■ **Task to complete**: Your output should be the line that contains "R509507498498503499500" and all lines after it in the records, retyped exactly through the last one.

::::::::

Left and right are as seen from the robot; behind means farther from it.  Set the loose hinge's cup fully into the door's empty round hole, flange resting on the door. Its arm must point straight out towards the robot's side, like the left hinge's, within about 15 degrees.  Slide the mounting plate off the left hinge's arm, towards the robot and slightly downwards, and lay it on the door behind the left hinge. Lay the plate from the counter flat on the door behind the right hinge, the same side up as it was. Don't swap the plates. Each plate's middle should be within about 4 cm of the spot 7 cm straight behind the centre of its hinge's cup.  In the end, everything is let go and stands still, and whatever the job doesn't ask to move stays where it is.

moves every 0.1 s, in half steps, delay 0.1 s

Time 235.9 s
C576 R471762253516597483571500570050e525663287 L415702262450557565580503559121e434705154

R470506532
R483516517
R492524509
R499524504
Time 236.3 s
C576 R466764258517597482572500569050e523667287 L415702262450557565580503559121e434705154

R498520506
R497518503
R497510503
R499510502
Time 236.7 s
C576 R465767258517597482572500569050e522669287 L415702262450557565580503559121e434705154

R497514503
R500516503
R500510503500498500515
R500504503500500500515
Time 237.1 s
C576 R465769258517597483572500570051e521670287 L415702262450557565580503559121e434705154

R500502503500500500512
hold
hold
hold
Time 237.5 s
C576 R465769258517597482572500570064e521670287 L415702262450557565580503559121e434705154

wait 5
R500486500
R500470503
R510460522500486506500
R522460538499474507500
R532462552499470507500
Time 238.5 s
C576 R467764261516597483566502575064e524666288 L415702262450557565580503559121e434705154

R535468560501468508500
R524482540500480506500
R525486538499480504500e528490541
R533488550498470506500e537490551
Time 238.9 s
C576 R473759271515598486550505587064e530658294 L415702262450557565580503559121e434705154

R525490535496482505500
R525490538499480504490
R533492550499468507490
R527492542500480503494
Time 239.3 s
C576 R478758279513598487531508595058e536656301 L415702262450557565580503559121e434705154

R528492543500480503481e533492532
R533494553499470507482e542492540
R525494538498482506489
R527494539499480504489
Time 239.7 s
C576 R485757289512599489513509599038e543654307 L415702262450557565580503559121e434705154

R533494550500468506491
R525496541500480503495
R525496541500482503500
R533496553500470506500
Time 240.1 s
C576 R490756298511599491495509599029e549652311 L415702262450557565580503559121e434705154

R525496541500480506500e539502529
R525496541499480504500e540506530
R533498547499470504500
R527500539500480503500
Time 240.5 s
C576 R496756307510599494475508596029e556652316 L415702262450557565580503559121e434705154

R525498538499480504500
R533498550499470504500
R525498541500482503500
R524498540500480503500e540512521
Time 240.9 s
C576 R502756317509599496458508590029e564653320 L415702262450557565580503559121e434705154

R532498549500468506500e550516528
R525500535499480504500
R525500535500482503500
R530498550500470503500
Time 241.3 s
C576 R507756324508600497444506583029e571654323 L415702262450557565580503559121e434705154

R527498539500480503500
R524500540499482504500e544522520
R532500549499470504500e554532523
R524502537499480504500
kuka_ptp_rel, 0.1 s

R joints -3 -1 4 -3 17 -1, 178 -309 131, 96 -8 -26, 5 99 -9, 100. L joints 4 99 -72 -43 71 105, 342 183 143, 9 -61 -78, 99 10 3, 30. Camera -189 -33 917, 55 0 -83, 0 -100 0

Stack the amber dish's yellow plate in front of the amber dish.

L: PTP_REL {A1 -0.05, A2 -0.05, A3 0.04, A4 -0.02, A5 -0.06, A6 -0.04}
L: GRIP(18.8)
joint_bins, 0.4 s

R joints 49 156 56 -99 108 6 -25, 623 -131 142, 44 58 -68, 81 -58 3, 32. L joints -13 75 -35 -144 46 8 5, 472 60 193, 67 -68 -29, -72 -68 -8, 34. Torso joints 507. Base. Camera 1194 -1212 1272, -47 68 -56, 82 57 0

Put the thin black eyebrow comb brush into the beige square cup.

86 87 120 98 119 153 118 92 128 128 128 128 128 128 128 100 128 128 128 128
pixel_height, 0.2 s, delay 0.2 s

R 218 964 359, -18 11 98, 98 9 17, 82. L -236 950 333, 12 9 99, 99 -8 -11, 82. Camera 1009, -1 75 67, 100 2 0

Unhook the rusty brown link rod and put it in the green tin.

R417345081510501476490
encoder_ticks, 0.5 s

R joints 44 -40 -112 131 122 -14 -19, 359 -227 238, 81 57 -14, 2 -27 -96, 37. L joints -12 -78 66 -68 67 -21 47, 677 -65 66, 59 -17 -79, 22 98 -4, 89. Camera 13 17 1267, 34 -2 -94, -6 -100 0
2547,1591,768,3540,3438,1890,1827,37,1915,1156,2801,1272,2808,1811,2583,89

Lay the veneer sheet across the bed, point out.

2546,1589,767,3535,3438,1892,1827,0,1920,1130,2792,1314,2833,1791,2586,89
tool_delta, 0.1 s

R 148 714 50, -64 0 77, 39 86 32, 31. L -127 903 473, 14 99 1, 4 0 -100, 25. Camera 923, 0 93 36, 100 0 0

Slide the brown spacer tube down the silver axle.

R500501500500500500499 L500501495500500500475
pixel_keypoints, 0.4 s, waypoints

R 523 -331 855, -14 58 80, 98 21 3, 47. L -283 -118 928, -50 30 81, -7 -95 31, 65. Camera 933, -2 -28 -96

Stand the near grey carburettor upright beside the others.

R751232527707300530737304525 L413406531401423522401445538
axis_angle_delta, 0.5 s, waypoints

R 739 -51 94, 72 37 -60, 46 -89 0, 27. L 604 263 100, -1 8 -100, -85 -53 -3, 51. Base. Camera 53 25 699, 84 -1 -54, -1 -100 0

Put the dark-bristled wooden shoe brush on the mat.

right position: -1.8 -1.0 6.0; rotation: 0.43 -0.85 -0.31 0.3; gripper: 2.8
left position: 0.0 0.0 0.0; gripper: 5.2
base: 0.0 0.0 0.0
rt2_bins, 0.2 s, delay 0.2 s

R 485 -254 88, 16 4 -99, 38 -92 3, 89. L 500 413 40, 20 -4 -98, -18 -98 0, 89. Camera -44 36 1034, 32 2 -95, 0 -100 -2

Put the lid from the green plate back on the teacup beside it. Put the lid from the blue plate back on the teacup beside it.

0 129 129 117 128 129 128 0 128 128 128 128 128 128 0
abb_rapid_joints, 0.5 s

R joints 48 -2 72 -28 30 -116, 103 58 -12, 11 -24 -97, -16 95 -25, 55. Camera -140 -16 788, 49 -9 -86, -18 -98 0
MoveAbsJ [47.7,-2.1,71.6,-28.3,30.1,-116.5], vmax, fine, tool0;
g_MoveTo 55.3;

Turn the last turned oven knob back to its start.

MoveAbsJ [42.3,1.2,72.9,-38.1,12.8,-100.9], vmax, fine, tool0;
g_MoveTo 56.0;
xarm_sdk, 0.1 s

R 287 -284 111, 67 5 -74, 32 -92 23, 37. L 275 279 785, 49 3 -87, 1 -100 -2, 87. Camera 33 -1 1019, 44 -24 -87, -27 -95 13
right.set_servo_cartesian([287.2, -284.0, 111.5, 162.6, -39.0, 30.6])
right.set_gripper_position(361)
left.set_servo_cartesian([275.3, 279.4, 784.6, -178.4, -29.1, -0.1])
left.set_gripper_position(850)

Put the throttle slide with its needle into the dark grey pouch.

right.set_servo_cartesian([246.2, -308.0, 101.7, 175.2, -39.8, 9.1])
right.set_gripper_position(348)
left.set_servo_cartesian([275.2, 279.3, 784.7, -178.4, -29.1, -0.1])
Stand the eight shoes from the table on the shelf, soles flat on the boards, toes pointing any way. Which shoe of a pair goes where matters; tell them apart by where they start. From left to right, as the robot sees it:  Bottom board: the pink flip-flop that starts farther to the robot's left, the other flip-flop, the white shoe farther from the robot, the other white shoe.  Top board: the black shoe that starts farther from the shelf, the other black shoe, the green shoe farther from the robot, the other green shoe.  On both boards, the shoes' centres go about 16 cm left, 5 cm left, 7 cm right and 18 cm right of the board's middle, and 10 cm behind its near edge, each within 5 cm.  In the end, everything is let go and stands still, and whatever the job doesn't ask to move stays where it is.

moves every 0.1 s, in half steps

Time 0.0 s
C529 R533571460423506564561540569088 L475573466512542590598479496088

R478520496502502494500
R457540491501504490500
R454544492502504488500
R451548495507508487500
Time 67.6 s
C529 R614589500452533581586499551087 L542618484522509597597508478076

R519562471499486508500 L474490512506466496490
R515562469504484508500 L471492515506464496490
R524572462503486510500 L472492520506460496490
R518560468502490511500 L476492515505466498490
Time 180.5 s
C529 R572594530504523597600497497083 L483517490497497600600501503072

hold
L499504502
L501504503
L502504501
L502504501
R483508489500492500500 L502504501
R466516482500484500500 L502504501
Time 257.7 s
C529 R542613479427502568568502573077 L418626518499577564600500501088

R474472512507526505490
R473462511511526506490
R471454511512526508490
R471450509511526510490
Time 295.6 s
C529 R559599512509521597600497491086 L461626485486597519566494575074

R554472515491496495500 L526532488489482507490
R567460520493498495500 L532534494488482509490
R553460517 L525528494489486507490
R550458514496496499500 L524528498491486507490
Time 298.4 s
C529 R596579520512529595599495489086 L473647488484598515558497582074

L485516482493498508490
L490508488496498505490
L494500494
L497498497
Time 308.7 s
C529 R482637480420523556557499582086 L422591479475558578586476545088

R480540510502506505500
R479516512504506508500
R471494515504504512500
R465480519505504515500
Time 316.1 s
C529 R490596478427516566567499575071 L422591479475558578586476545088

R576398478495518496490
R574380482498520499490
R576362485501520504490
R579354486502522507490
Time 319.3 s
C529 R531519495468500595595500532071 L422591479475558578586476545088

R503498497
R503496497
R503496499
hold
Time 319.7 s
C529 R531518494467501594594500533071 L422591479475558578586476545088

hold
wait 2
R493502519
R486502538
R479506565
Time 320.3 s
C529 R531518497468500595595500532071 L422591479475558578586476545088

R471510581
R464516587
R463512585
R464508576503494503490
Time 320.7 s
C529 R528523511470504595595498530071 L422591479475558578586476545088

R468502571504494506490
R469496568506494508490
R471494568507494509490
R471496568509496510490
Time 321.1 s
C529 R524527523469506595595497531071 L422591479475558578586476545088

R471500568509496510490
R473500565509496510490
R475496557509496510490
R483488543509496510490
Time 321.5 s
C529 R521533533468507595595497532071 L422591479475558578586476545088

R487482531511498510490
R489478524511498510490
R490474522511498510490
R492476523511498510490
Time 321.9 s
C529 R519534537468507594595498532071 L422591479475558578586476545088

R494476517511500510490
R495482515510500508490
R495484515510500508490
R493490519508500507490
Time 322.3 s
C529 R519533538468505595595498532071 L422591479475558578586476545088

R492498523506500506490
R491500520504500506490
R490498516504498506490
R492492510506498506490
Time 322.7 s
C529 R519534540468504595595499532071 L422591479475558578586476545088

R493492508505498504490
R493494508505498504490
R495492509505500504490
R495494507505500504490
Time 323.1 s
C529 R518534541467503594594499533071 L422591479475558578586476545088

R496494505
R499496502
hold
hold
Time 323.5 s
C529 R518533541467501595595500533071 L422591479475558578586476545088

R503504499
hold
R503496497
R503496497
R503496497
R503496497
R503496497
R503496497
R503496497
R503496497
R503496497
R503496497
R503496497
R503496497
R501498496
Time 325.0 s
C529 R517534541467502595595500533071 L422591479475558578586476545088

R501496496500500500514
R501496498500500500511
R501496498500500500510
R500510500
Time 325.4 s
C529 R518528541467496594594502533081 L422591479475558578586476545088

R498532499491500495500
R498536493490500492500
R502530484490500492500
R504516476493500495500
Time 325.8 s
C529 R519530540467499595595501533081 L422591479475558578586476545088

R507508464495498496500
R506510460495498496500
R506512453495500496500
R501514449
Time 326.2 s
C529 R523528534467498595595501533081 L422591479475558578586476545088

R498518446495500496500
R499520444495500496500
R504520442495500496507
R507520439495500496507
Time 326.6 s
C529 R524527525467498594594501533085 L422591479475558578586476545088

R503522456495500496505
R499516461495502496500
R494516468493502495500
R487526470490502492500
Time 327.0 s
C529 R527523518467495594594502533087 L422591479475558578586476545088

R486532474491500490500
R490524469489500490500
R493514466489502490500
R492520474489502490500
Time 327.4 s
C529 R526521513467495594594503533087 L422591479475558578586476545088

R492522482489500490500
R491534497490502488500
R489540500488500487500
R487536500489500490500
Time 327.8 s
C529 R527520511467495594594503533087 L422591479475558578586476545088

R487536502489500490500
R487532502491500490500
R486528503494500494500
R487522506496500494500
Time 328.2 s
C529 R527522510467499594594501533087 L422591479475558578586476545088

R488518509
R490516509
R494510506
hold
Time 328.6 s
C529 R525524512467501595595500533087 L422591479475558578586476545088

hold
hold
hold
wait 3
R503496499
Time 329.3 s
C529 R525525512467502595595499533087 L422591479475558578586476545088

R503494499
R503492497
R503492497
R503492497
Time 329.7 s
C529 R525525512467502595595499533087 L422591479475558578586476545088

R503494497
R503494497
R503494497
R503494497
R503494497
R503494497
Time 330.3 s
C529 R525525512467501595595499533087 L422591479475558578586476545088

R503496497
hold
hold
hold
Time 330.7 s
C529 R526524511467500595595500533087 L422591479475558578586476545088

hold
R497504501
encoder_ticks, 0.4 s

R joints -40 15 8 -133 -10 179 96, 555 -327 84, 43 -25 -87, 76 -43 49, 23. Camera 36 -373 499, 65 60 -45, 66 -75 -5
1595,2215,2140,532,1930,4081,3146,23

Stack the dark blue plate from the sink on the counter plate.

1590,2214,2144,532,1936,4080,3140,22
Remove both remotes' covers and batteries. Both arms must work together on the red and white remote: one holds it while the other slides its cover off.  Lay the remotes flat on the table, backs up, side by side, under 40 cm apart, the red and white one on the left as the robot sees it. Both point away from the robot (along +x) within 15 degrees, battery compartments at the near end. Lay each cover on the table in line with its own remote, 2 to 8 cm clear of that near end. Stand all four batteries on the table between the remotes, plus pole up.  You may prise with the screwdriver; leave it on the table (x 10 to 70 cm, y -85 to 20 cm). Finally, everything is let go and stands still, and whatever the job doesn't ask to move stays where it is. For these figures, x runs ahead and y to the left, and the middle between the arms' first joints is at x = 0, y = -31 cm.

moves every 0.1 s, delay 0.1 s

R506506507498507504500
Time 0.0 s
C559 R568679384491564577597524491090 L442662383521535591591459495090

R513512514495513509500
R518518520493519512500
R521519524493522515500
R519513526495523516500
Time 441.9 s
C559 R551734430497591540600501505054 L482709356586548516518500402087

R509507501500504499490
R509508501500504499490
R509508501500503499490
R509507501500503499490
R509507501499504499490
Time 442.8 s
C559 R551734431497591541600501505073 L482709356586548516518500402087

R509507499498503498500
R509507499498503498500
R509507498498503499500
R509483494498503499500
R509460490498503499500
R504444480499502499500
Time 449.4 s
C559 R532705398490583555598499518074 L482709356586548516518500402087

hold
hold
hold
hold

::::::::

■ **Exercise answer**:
R509507498498503499500
R509483494498503499500
R509460490498503499500
R504444480499502499500
Time 449.4 s
C559 R532705398490583555598499518074 L482709356586548516518500402087

hold
hold
hold
hold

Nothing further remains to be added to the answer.